Secondo quanto riportato da www.cronachedellacampania.it, le condizioni meteoclimatiche non saranno da sottovalutare. In un contesto di ventilazione quasi assente, il malessere fisico rischia di acuirsi, coinvolgendo in particolare le fasce più vulnerabili della popolazione—anziani, bambini e persone con patologie preesistenti.

L’appello delle autorità è chiaro e diretto: evitare di uscire nelle ore più calde, rinunciare all’esposizione diretta al sole, limitare al minimo necessario gli spostamenti in auto e sospendere qualsiasi attività all’aperto. Si invita a mantenere gli ambienti domestici freschi, arieggiando regolarmente le stanze, e a bere molta acqua. Anche gli amici a quattro zampe non devono essere dimenticati: è fondamentale proteggerli dal caldo e garantirne il benessere.

Nonostante le avvertenze, c’è una certa preoccupazione tra i residenti. “Non possiamo tollerare un altro periodo di caldo insopportabile,” dice un anziano di Pianura, mentre la gente si raccoglie in cerca di ombra e frescura. La necessità di misure concrete appare sempre più evidente in un territorio dove il disagio legato alle temperature elevate può avere ripercussioni drammatiche sulla qualità della vita.

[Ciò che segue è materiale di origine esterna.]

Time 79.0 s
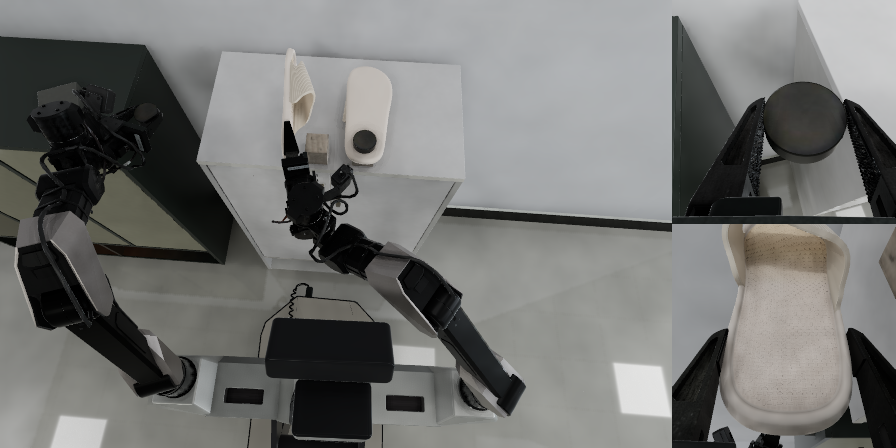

Le istituzioni, intanto, sono chiamate a mantenere attive le procedure di vigilanza per la protezione delle fasce fragili. È fondamentale che i cittadini si sentano supportati e sicuri, anche nei giorni più caldi. Magari, l’implementazione di punti di ristoro e distribuzione di acqua nelle aree maggiormente colpite dal caldo potrebbe alleviare la tensione e il disagio.

Per chi desidera ulteriori informazioni sulle precauzioni da adottare, la Regione rimanda al portale del Ministero della Salute dove sono presenti utili consigli per prevenire gli effetti nocivi del caldo sulla salute. La domanda che resta in sospeso è: basteranno queste precauzioni per proteggere i più vulnerabili? In un clima sempre più caldo e imprevedibile, la comunità è chiamata a unire le forze e a prestare attenzione ai segnali del territorio.